La Strada

Un juge au coeur sensible… pour les capitalistes

La Cour d’appel de Mons a condamné la Ville de La Louvière à dédommager le groupe Wilhelm & Co dans l’affaire de la Strada. Un expert judiciaire doit estimer le montant du « préjudice » qui pourrait s’élever à 86 millions d’euros. Soit… la moitié du déficit de la commune, ou 10 ans de salaire de 200 travailleurs communaux (des puéricultrices par exemple), ou encore 580 maisons de 110 m2. Pas de quoi faire douter les juges de la cour d’appel apparemment. 

Comment la ville s’est jetée dans la gueule du loup ?

Comment en est-on arrivé là ? En 2008, la majorité PS-MR à La Louvière signe un contrat de Partenariat Public Privé avec le groupe Wilhelm & Co pour construire un ensemble de résidences et d’espaces commerciaux à la place de l’ancienne usine Boch. L’argent public coule à flot : la Ville,  la Région Wallonne, les fonds européens financent la destruction du site, l’assainissement des terrains pollués par le plomb et l’arsenic des faïenceries, la remise à neuf du réseau routier… En 2012, tout est fin prêt pour que messieurs les promoteurs immobiliers commencent leur partie des travaux. 

Là, patatras, changement de programme ! Les patrons de Wilhelm & Co ont refait leurs calculs. Ils estiment que la concurrence des centres commerciaux des Grands Prés à Mons, de Rive Gauche à Charleroi, risque de leur faire de l’ombre. Ils exigent de modifier le projet et de remplacer les logements prévus par des centres de divertissements, un complexe de cinéma, afin d’attirer les consommateurs. Refus du Collège communal, sous pression des petits commerçants du centre-ville déjà moribond. C’est le début des ennuis. 

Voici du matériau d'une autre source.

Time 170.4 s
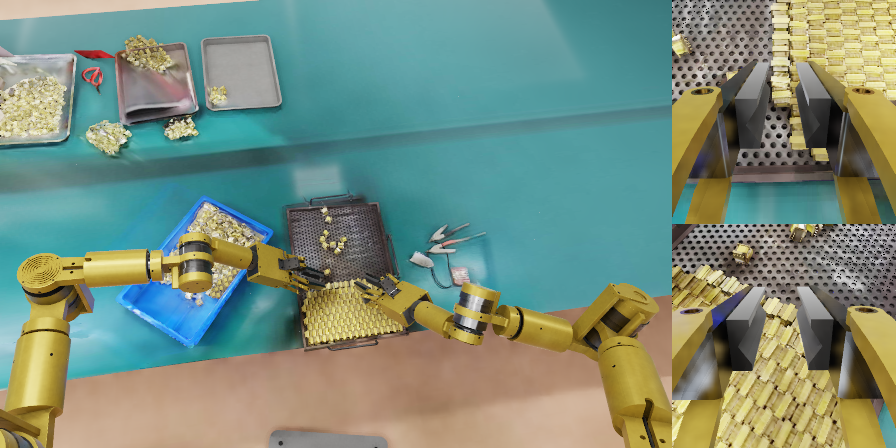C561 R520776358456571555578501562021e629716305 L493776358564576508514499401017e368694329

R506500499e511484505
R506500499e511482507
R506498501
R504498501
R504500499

Les architectes et les ouvriers arrêtent de travailler et laissent place aux avocats des deux parties. Chacun accuse l’autre d’avoir rompu le contrat. Une longue procédure juridique aboutit à un premier jugement du tribunal de première instance qui renvoie la Ville et le promoteur dos à dos. Mais en appel, les avocats du promoteur obtiennent gain de cause. Ils réclament 86 millions de dommages et intérêts. Ce montant correspond tout simplement aux bénéfices escomptés par le groupe immobilier. La Ville, et les habitants, sont donc condamnés par un juge à payer les profits que les actionnaires de Wilhelm & Co attendaient de leur investissement… alors même que sur les 200 millions que les promoteurs immobiliers devaient consacrer à la réalisation du projet, seuls 12 millions ont été dépensés (dont beaucoup en frais d’avocats) ! 

Aujourd’hui, à la place des logements et des espaces commerciaux prévus, il n’y a que des roseaux qui poussent autour de mares. Un bel exemple de Partenariat Public Privé qui consiste à faire dépendre les besoins de la population du profit capitaliste.